5) Be prepared for the big questions. They will ask them. If you don't provide the answers someone else will.\
awesome plan! thanks for sharing... i need to write these on a notecard so i can refer to them as my dd grows
post #334 of 684
Super mamabug's suggestions are excellent.

To that I would add:
Teach them research and critical thinking skills.

Once I started reading the bible with a critical eye, and researching how and where the manuscripts were obtained and translated, along with the political climate of the day, Christianity just fell apart.
post #335 of 684
I know that you can't "teach", but for lack of a better term, I use it

Thanks for recommendations.
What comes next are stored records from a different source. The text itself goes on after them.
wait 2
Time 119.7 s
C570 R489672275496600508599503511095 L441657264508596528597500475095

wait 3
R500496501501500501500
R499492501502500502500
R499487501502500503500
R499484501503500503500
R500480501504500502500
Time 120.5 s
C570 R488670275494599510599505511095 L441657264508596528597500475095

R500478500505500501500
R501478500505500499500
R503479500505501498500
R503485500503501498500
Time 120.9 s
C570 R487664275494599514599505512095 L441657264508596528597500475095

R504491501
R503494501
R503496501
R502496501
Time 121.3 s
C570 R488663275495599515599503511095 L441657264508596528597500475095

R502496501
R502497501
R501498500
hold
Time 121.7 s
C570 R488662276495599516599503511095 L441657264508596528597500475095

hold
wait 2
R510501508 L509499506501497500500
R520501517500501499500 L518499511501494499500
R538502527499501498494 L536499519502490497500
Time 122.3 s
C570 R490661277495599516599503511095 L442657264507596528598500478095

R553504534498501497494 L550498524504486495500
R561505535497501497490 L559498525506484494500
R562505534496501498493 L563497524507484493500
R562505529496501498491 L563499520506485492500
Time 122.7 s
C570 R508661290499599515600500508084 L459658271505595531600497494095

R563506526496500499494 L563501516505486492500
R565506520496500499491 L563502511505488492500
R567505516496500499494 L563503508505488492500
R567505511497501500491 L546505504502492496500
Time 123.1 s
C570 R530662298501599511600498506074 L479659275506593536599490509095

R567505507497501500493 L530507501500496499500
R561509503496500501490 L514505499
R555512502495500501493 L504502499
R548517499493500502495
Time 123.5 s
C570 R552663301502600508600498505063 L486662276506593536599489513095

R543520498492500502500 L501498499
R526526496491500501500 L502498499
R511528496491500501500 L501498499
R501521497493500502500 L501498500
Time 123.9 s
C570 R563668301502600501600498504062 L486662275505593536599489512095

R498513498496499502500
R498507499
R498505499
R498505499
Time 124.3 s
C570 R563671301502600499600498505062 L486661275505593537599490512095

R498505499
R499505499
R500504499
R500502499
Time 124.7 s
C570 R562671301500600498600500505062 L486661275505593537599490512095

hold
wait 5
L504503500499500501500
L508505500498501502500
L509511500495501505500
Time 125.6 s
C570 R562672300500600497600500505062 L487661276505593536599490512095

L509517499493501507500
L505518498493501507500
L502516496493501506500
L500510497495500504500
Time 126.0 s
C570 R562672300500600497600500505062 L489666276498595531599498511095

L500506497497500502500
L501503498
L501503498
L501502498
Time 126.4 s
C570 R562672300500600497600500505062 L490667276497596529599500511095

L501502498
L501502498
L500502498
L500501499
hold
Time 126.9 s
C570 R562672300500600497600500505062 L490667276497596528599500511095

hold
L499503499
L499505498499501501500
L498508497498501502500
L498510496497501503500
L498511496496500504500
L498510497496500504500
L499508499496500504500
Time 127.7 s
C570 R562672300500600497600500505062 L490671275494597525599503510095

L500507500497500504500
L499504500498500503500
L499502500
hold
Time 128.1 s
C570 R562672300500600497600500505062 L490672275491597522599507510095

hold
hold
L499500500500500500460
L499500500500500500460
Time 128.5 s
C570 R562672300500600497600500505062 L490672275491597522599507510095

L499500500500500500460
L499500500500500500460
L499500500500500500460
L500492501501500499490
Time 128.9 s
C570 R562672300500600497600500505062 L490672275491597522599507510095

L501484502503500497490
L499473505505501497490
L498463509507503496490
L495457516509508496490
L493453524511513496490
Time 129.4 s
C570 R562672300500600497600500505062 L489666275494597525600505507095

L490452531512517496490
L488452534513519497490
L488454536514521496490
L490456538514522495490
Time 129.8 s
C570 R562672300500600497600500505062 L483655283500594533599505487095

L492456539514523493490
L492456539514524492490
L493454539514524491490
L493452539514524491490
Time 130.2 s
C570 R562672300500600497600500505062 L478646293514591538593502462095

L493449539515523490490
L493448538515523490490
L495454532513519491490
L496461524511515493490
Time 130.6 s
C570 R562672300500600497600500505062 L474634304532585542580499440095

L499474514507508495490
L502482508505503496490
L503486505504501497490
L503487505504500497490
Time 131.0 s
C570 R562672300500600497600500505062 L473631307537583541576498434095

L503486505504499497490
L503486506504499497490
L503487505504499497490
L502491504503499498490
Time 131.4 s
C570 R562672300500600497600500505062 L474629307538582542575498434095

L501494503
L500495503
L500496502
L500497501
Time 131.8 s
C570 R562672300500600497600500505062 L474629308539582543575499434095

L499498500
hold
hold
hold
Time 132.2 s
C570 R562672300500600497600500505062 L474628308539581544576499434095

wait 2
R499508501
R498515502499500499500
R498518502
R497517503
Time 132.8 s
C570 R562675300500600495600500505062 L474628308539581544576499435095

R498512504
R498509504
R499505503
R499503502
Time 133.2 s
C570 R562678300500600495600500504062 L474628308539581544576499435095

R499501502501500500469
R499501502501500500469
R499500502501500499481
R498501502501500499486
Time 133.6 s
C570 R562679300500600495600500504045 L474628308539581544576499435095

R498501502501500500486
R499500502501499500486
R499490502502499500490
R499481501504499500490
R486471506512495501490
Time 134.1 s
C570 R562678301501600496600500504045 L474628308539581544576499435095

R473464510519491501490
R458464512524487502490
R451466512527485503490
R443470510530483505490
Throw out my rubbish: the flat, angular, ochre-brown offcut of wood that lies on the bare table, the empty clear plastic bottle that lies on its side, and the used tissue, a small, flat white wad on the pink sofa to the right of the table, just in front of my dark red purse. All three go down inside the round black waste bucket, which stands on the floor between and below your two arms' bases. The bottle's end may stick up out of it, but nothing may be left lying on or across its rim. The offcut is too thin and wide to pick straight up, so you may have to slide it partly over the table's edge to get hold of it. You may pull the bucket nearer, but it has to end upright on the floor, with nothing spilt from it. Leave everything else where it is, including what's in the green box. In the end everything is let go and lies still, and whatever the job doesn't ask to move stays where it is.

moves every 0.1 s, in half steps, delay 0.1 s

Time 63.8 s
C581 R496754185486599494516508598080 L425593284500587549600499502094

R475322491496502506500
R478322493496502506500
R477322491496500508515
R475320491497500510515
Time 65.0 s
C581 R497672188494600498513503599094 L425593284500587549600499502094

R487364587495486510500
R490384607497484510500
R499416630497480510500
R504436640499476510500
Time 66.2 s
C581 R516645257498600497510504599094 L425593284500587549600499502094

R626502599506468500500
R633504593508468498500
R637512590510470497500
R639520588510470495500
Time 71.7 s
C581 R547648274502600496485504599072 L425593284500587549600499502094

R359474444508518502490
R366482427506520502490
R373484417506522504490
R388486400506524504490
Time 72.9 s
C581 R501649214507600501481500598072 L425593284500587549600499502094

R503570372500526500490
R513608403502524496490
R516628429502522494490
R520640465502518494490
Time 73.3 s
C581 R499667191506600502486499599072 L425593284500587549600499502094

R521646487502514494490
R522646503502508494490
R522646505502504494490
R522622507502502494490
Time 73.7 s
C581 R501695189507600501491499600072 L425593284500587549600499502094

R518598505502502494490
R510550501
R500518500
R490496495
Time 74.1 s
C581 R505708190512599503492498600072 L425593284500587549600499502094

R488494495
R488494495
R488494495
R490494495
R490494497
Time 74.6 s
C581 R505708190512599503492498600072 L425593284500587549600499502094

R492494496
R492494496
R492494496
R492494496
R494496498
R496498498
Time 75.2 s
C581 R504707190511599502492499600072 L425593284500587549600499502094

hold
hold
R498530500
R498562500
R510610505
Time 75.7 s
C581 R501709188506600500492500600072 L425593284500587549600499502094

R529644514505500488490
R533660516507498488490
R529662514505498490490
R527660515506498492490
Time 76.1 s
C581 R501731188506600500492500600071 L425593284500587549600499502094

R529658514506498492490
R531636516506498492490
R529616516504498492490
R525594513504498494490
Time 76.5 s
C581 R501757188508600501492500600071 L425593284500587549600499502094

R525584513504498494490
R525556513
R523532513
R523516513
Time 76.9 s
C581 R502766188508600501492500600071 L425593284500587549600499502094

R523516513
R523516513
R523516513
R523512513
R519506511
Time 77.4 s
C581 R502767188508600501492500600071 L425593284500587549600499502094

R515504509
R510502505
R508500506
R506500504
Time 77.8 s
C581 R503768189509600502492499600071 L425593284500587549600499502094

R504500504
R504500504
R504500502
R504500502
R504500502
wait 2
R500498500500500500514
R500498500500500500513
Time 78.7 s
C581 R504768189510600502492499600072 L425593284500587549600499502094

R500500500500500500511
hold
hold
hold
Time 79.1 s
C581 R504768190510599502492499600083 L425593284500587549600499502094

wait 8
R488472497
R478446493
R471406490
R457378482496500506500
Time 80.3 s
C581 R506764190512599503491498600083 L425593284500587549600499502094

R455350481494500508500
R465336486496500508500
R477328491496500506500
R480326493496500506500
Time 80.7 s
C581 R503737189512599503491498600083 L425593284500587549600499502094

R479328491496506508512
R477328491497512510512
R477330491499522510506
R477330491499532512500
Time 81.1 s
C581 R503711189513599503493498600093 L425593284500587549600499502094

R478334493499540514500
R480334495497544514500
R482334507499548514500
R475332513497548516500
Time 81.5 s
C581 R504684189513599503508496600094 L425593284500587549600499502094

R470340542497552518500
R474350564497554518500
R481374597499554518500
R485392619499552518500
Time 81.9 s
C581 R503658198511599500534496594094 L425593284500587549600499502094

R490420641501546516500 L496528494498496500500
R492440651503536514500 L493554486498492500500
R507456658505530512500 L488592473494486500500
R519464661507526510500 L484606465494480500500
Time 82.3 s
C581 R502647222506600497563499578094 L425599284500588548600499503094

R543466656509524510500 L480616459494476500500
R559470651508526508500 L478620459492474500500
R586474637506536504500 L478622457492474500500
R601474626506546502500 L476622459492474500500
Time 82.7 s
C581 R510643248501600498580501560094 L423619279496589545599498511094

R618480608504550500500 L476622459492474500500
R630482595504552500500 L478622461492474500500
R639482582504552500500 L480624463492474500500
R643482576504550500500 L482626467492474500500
I think for us, we're just going to be a lead by example type family, and answer questions as they come up.

Luckily, we live far away from my family who are the fundamentalist, so we don't have to be worried or concerned about constant inundation of religion. DH's family is another story though, but other then the fact that they just think we have no soul for not believing in god.
post #336 of 684
I get giddy just thinking about the day DS begins to question authority. I really do.
post #337 of 684
Quote:
Originally Posted by Contrariety View Post
I get giddy just thinking about the day DS begins to question authority. I really do.
Your son is lucky to have a mother who feels that way. I had great parents. But their one meaningful mistake was punishing me for questioning authority. I'm still working on undoing that programing.
post #338 of 684
Quote:
Originally Posted by hollyvangogh View Post
Your son is lucky to have a mother who feels that way. I had great parents. But their one meaningful mistake was punishing me for questioning authority. I'm still working on undoing that programing.
A HUGE 'yeah that' to this.

OMG it's been YEARS and I'm still working on it.
post #339 of 684
Quote:
Originally Posted by Contrariety View Post
I get giddy just thinking about the day DS begins to question authority. I really do.
Love this attitude too! I still have issues with standing up to those who are in authoritarian positions.
post #340 of 684
Yeah! Super Mamabug! and EFmom! Great Plan!!!
Contrariety & co: My mom was the "question authority" type and while I appreciate it in many ways, I must admit that I chafed many teachers and bosses over the years. I was beyond socially awkward! I worry about the balance between free thinker and social misfit. It can be hard to navigate in a culture where the herd mentality rules. Does this make any sense?